Marsh deer

The marsh deer (Blastocerus dichotomus) is the largest of the South American cervids. Its body is almost 2 meters long and its tail can measure up to 16 cm, weighing between 100 and 150 kg. Males have branched antlers that are used to compete with other males for females and resources. Its fur is woolly, the body color is auburn and reddish brown, the belly is white and the legs are black. The black snout is also notable. The marsh deer has one offspring per birth, but can occasionally have twins. The offspring stays with the mother until its first year.

It inhabits open areas of the lowlands, preferring the flooded savannah ecosystems and water bodies where it finds food consisting mainly of aquatic grasses and herbs. Its distribution in Bolivia includes the Departments of La Paz, Beni and Santa Cruz, in the ecoregions of the flooded savannas of northern La Paz, the Moxos plains, the Pantanal,the Chaco and Cerrado, between 100 and 400 masl. It is an endangered species described as vulnerable (VU) in the Bolivian Red Book for Vertebrates due to habitat loss associated with livestock productionand hunting. The protected areas of Madidi, Noel Kempff Mercado and Otuquis support populations of the species.

Since 2004 WCS has collected information for Blastocerus dichotomus in northern La Paz, at first by overflights in limited areas to count populations in Pampas del Heath, within the Madidi National Park and its area of influence estimating high densities for the species: 0.84 individuals/km2. Later, in 2005, deer counts by terrestrial transects were made in the savannahs of Tacana I Indigenous Territory, obtaining a relative abundance of 0.48 individuals/km.

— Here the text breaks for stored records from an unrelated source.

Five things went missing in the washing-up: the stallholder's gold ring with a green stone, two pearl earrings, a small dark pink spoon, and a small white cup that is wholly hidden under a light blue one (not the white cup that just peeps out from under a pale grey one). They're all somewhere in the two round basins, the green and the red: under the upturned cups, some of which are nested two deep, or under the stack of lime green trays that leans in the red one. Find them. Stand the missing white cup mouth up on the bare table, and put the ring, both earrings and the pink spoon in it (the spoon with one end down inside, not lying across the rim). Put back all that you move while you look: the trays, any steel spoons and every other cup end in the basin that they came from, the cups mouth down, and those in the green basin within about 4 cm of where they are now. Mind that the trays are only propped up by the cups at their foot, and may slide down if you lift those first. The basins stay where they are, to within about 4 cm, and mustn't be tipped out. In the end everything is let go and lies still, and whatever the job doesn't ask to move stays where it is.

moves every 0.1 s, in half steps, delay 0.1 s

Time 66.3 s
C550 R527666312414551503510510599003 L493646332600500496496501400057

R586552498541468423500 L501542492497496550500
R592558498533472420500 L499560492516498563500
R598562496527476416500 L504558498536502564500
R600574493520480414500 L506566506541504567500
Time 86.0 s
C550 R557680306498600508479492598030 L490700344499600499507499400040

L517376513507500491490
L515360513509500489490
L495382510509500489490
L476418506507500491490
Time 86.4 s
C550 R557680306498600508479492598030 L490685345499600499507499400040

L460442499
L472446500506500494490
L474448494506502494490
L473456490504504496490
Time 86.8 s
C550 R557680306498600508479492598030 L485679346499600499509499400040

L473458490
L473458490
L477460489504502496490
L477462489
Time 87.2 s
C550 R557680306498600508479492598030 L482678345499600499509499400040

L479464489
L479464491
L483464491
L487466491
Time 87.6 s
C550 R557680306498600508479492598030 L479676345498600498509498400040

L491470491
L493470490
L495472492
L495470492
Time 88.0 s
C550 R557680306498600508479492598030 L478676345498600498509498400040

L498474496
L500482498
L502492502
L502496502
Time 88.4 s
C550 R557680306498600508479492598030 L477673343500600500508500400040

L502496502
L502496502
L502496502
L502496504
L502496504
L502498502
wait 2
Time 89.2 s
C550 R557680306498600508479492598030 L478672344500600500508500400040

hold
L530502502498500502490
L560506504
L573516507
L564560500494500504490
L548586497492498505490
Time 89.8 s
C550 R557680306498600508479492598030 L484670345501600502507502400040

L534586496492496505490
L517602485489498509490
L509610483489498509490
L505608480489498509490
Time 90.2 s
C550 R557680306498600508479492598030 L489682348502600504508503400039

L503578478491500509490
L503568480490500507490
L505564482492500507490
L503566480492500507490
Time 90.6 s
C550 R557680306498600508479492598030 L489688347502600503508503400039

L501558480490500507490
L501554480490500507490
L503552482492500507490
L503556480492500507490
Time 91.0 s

In 2007, studies continued by conducting over flights in the savannas of northern La Paz and the savannas bordering the Mamore and Itenez Rivers in the Department of Beni, as part of Boris Ríos-Uzeda master’s thesis, supported by WCS. The results of this study demonstrated the density of the species in these broad regions: 0.24 individuals/km2 in La Paz and 0.12 to 0.15 individuals/km2 in Beni.

These studies established the presence of significant populations of marsh deer, around 2.500 individuals, in the northern plains of La Paz representing a critical area for the conservation of this species in Bolivia.